= Harish C. Mehta =

Harish Chandra Mehta is a university lecturer and historian of the foreign relations of the United States. He is also the Editor in Chief of the Rising Asia Journal.

== Journalistic career ==

Mehta has written for the press including for Outlook from at least 1996 through 2000.

== Books ==

Mehta has authored, co-authored, or edited a number of books.

In 1997, he published Cambodia Silenced: The Press under Six Regimes. Writing in the Southeast Asian Journal of Social Science, Steven J. Appold said that the book "does a credible job of informing readders of the who, what, when, and where of Cambodian journalism on the basis of scanty data." However, he added that "the book gives less satisfying asnwers to the questions of how and why of Cambodian journalism."
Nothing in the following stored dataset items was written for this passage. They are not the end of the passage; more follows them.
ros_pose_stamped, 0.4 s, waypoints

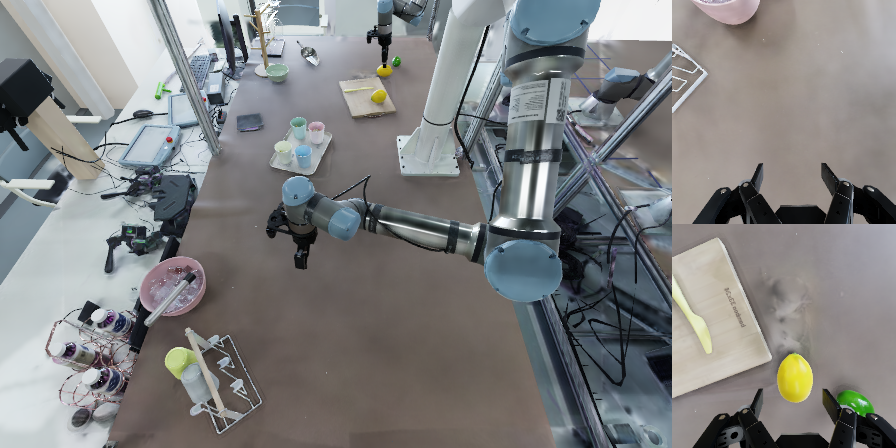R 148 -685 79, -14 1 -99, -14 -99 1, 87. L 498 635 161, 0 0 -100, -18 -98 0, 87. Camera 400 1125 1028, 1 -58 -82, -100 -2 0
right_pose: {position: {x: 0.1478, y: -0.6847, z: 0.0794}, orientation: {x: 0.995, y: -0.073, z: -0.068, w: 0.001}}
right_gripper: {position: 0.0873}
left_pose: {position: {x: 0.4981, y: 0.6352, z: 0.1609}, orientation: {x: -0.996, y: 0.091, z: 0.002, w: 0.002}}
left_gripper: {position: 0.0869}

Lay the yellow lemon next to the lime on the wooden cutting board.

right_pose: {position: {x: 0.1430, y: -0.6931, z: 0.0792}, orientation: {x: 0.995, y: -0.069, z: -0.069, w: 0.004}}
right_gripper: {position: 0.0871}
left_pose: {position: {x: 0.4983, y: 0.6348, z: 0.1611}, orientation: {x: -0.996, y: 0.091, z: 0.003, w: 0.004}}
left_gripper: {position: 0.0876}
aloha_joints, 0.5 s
Mehta published a biography of Norodom Ranariddh in 2001 titled Warrior prince: Norodom Ranariddh, son of King Sihanouk of Cambodia. Bertil Lintner, writing in the Far Eastern Economic Review, called it "the most comprehensive account of life inside the Cambodian royal family that has been written so far." The book "cause[d] a serious rift within the family it describes." After giving interviews to Mehta, the book's subject "backed out because he did not want to worsen relations with his father, King Norodom Sihanouk of Cambodia. ...[issuing] a statement saying that the book is 'inaccurate' and 'fails to reflect the contents of the interviews and words expressed.'"

Hun Sen: Strongman of Cambodia (co-author Julie Mehta) is based on several hours of interviews with Prime Minister Hun Sen, whom the authors have known personally for twenty-one years; an updated edition was published in 2013. It has been criticised by reviewers as being hagiographic and plagued by extreme partiality towards Hun Sen.

His book, People’s Diplomacy of Vietnam: Soft Power in the Resistance War, 1965–1972 was published in 2020.

In 2024, he published Between homelands in Michael Ondaatje's fiction co-edited with Julie Mehta.

== Awards ==

As a historian, Mehta has won the Samuel Flagg Bemis Award in 2008 and 2007 given by the Society for Historians of American Foreign Relations.